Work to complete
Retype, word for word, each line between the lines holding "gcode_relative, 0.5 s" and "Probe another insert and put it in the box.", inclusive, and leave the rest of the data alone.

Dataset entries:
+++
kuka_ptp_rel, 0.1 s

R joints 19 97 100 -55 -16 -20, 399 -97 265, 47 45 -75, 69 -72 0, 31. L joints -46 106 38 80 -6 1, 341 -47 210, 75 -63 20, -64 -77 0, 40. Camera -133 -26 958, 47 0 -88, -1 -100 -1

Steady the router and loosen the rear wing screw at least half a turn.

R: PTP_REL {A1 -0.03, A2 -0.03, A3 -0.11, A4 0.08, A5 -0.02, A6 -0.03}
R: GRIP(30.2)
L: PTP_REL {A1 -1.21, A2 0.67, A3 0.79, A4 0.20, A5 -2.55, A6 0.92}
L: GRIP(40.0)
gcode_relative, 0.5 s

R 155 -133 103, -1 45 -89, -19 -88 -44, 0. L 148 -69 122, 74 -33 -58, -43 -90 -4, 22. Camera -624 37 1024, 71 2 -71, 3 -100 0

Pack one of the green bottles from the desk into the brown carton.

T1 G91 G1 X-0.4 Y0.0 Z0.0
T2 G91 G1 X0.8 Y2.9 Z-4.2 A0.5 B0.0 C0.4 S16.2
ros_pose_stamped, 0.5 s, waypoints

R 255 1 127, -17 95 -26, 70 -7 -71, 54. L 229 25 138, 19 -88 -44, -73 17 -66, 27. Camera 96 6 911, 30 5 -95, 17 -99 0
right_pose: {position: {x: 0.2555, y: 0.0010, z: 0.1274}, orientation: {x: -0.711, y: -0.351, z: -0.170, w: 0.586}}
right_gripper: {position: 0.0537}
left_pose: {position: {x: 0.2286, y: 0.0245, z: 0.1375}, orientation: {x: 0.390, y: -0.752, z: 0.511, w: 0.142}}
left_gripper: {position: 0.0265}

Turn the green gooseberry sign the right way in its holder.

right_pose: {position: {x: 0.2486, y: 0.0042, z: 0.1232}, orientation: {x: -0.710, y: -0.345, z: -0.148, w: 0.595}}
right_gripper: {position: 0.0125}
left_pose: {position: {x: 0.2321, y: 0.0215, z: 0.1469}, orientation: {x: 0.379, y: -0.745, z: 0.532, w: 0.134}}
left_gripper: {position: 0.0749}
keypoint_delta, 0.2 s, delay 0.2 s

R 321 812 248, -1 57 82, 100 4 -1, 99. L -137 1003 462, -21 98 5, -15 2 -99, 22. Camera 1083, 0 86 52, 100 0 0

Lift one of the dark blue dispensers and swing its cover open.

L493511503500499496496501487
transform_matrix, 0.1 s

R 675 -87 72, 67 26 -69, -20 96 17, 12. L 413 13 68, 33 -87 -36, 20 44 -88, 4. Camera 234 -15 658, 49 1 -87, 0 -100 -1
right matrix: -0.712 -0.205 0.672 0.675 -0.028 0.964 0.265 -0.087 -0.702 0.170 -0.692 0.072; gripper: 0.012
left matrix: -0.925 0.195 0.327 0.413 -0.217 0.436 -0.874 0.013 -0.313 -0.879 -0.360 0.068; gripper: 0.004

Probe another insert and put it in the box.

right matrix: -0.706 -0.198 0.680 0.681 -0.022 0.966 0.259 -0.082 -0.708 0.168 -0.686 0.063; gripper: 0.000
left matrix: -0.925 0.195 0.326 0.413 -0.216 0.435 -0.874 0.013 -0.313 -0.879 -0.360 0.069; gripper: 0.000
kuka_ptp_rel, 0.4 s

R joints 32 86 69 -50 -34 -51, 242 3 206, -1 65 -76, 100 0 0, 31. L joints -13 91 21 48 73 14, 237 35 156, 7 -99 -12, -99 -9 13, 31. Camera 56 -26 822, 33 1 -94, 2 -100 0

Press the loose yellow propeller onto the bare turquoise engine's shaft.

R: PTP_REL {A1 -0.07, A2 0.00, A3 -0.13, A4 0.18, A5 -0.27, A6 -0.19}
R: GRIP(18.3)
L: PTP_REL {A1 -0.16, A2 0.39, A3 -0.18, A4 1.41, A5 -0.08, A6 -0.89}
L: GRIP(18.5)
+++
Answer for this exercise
gcode_relative, 0.5 s

R 155 -133 103, -1 45 -89, -19 -88 -44, 0. L 148 -69 122, 74 -33 -58, -43 -90 -4, 22. Camera -624 37 1024, 71 2 -71, 3 -100 0

Pack one of the green bottles from the desk into the brown carton.

T1 G91 G1 X-0.4 Y0.0 Z0.0
T2 G91 G1 X0.8 Y2.9 Z-4.2 A0.5 B0.0 C0.4 S16.2
ros_pose_stamped, 0.5 s, waypoints

R 255 1 127, -17 95 -26, 70 -7 -71, 54. L 229 25 138, 19 -88 -44, -73 17 -66, 27. Camera 96 6 911, 30 5 -95, 17 -99 0
right_pose: {position: {x: 0.2555, y: 0.0010, z: 0.1274}, orientation: {x: -0.711, y: -0.351, z: -0.170, w: 0.586}}
right_gripper: {position: 0.0537}
left_pose: {position: {x: 0.2286, y: 0.0245, z: 0.1375}, orientation: {x: 0.390, y: -0.752, z: 0.511, w: 0.142}}
left_gripper: {position: 0.0265}

Turn the green gooseberry sign the right way in its holder.

right_pose: {position: {x: 0.2486, y: 0.0042, z: 0.1232}, orientation: {x: -0.710, y: -0.345, z: -0.148, w: 0.595}}
right_gripper: {position: 0.0125}
left_pose: {position: {x: 0.2321, y: 0.0215, z: 0.1469}, orientation: {x: 0.379, y: -0.745, z: 0.532, w: 0.134}}
left_gripper: {position: 0.0749}
keypoint_delta, 0.2 s, delay 0.2 s

R 321 812 248, -1 57 82, 100 4 -1, 99. L -137 1003 462, -21 98 5, -15 2 -99, 22. Camera 1083, 0 86 52, 100 0 0

Lift one of the dark blue dispensers and swing its cover open.

L493511503500499496496501487
transform_matrix, 0.1 s

R 675 -87 72, 67 26 -69, -20 96 17, 12. L 413 13 68, 33 -87 -36, 20 44 -88, 4. Camera 234 -15 658, 49 1 -87, 0 -100 -1
right matrix: -0.712 -0.205 0.672 0.675 -0.028 0.964 0.265 -0.087 -0.702 0.170 -0.692 0.072; gripper: 0.012
left matrix: -0.925 0.195 0.327 0.413 -0.217 0.436 -0.874 0.013 -0.313 -0.879 -0.360 0.068; gripper: 0.004

Probe another insert and put it in the box.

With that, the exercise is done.